Getting Financially Ready to Buy a House
Eileen St. Pierre, The Everyday Financial Planner
Buying a home is a big financial step. A home can be a great way to build wealth. But I have never heard anyone tell me that they look forward to the mortgage application process. If you take the time to get your financial house in order, it can really help alleviate the stress of taking out a mortgage.
Here are some tips to get you financially ready to buy a house.
Determine how much house you can afford.
The general rule of thumb is 2 to 3 years’ of income. If you have student loans or other major debts, you may want to look for a home on the low end of this range.
Another rule of thumb is to put 20% down to avoid paying private mortgage insurance (PMI) and to secure a better interest rate. However, this can be a high hurdle for many, and there are mortgage programs out there that do not require that high of a down payment. Just remember, the more you put down, the more “skin” you have in the game, and the lower the interest rate on your mortgage loan.
Google “mortgage calculator” to find many free sites that will show you what your mortgage payment will be given the following inputs:
- The loan amount
- The annual interest rate
- The term (Choosing between 15-year and a 30-year mortgage).
Set up a special savings account just for your down payment.
Label the account something like “House Down Payment” so you will always see this when looking at your account. Set up automatic withdrawals to this account when you get paid. For example, if you need to accumulate $9,600 ($7,000 down payment plus a little extra for all the other expenses that come with buying a home), a couple should set up the following automatic payments:
- To reach their savings goal in 1 year, each should contribute $400/month.
- To reach their savings goal in 2 years, each should contribute $200/month.

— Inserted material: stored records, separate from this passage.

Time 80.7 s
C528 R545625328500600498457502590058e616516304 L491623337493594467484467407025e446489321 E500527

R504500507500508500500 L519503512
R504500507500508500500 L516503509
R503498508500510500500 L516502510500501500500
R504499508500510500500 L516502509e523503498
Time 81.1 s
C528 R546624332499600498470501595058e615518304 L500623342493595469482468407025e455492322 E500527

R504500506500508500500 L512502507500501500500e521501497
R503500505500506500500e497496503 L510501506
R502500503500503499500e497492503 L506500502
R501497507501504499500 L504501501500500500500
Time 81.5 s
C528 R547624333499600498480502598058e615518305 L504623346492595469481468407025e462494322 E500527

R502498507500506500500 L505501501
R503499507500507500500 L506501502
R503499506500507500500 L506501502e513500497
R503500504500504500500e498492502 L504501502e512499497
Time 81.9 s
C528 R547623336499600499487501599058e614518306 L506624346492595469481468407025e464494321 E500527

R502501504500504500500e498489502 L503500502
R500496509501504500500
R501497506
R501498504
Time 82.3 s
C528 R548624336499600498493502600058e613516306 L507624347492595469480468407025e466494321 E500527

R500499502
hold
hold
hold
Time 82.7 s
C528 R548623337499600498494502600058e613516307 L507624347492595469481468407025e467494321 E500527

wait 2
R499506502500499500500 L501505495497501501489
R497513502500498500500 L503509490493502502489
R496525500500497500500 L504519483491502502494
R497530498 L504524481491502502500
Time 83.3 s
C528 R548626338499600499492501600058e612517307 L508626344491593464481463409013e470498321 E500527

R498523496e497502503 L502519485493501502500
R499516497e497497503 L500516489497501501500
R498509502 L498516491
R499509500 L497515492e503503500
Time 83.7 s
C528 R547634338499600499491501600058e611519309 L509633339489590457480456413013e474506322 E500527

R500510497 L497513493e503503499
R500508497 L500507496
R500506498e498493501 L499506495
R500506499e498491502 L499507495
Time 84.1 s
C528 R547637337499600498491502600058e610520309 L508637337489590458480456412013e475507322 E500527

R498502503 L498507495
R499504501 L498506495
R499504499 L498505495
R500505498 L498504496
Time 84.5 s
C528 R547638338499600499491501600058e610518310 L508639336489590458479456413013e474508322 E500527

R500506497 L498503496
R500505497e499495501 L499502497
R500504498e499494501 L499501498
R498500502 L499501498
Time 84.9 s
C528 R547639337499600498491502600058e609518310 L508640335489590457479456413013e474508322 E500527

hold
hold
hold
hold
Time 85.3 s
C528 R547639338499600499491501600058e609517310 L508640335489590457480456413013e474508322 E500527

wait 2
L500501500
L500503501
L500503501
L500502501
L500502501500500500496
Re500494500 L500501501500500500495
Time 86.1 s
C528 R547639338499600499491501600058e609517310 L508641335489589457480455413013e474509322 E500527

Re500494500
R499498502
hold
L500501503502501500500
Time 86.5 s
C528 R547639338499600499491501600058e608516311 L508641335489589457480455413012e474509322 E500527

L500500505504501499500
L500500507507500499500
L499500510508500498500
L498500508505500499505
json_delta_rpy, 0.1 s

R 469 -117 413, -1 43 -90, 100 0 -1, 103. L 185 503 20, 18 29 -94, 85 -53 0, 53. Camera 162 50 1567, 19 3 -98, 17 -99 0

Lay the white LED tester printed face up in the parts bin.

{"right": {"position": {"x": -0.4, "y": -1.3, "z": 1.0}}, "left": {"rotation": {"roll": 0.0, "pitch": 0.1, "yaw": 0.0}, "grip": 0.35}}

- If they get any income tax refunds, they should put some of the money into this account to help them achieve this goal faster.
Get your credit in tip-top shape.
Here is a checklist of things to do:
- Get your credit report at www.annualcreditreport.com. Everyone is entitled to get a free copy of their credit reports from each of the three credit reporting agencies (Experian, Equifax, and Transunion) every twelve months. Checking your credit yourself is a soft inquiry and will not hurt your credit score.
- Make sure there are no errors on the credit reports. Take steps to remove errors (follow directions on screen). Make sure all credit accounts are in good standing.
- Find out your credit score. There are a number of ways to get free credit scores now. Check at your bank or on your credit card statement. The higher your credit score, the lower the interest rate you will get on your mortgage.
- Don’t take out any loans (i.e., new car) six months leading up to applying for a mortgage. Too many hard credit inquiries will hurt your credit score.
- Do some “browsing” for a new home. But when you are ready to buy, try to get pre-approved for a mortgage first. This will make it easier to jump on the house you want if the real estate market gets tight and puts you in a better negotiating position.
Don’t forget about the other costs of home ownership.
Your mortgage payment should not exceed 20 to 30% of your gross income before taxes. Try to shoot for the lower end of this range, because there are other costs to home ownership such as:
- Homeowners insurance
- Property taxes
Costs can add up quickly if you are not careful.